RP66V1 Performance¶

This describes the performance of processing RP66V1 binary files by TotalDepth.

Note

This data refers to version 0.3.0 and may or may not be relavent to the current version, 0.4.0.

Scanning RP66V1 to produce an HTML Summary¶

The tast set was around 100+ files that ranged in size from 80kb to 4GB totalling 17GB. The average file size was about 150Mb. These tests were run on a 2.7 GHz Intel Core i7 machine with 4 cores and hyper-threading.

An archive of RP66V1 can be scanned to provide a summary in HTML by TotalDepth.RP66V1.ScanHTML This produces and HTML page with every EFLR and a summary of all the log frame data. This is exposed as a command line tool tdrp66v1scanhtml.

By default this processes every byte of the file so can take a long time with large files. Here is the execution time for processing all frames by RP66V1 file size and the size of each HTML file produced.

../_images/RP66V1_ScanHTML_time_size.svg.png

The asymptotic processing rate is around 800 ms/Mb.

And here is the memory and CPU usage:

../_images/RP66V1_ScanHTML_process.svg.png

Performance Improvements¶

With very large sets of frame data not every frame needs to be processed. The option --frame-slice can be used to sample a subset of frames. For example:

--frame-slice=1024,2048,64 will process every 64th frame from frame 1024 to 2048
--frame-slice=64 will process only 64 frames of those available (roughly evenly spaced from those available).
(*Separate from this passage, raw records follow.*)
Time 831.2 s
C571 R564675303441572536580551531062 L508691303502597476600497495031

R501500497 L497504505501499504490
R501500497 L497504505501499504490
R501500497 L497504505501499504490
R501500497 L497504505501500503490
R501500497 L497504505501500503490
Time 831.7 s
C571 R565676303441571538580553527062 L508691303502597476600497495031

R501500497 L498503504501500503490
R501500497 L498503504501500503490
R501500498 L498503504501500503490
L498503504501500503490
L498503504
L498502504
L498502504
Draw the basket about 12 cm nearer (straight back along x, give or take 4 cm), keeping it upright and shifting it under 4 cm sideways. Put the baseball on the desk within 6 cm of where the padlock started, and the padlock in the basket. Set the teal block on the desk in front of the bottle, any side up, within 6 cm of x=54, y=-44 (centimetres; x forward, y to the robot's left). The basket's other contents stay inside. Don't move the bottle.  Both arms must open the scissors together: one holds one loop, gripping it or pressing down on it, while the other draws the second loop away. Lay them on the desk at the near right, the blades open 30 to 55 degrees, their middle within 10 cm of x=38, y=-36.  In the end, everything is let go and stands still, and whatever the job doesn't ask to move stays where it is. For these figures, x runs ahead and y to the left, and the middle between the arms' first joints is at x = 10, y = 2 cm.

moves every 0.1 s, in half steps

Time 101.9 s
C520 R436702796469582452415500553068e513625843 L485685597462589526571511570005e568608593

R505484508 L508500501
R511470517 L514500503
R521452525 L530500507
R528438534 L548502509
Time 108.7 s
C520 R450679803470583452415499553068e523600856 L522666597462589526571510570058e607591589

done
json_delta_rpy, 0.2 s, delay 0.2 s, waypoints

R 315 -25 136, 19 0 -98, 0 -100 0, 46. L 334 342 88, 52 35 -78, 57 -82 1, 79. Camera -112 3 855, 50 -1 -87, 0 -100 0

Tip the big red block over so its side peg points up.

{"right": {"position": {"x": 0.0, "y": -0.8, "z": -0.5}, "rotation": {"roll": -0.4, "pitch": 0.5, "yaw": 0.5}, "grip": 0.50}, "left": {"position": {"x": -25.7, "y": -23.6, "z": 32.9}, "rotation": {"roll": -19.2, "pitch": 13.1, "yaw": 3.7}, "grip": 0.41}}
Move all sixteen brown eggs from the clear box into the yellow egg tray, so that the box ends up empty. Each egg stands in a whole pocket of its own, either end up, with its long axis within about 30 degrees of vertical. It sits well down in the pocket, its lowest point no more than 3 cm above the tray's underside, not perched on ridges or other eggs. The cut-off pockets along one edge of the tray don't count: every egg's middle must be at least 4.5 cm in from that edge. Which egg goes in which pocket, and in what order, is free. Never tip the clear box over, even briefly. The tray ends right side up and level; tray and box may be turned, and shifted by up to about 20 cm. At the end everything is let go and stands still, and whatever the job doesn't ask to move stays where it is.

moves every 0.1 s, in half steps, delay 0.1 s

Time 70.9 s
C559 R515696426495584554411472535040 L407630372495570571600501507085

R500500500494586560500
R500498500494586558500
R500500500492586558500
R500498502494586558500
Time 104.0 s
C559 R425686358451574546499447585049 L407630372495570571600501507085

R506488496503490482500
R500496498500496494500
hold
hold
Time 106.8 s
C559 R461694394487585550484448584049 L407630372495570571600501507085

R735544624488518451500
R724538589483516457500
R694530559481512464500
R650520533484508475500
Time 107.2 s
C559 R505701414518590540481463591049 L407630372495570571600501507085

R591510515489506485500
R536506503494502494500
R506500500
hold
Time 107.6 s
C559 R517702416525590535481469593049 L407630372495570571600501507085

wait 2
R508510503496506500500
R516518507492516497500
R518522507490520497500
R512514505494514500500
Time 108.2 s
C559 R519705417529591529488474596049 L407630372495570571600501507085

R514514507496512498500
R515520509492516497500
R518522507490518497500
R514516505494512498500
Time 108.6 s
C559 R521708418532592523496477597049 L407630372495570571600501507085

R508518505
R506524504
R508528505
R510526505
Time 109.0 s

Multiprocessing will help proportionally. In one test case the processing time for the archive fell from 11,000 seconds to 800 seconds using --frame-slice=,,64 and --jobs=4 on a four core machine. The performance improvement of around x15 was attributed to x5 (frame slicing) and x3 (multiprocessing).

Converting RP66V1 to LAS¶

The test set was around 52 files that ranged in size from 400kb to 2.2GB totalling 12GB in all. The average file size was about 235Mb. These tests were run on a 2.7 GHz Intel Core i7 machine with 4 cores and hyper-threading.

An Example File¶

An example file in the tests archive is 2GB in size and contains this Log Pass, the size of the numpy frame to hold all the data is also shown:

Frame Array	Channels	Frames	Spacing	Size of Numpy array (bytes)
1B (O: 35 C: 0)	12	653880	0.1 inch	31,386,240
2B (O: 35 C: 0)	6	326940	0.2 inch	7,846,560
10B (O: 35 C: 0)	19	65388	1 inch	10,200,528
15B (O: 35 C: 0)	14	43592	1.5 inch	2,441,152
20B (O: 35 C: 0)	83	32694	2 inch	10,462,080
60B (O: 35 C: 0)	204	10899	6 inch	2,294,980,632
120B (O: 35 C: 0)	6	5449	12 inch	11,028,776

The 60B Frame Array contains some complex waveform data. Processing this produces seven LAS files, each LAS file contains all the parameter data and data from a single Frame Array. Depending on the frame slice the following processing times and LAS sizes were observed.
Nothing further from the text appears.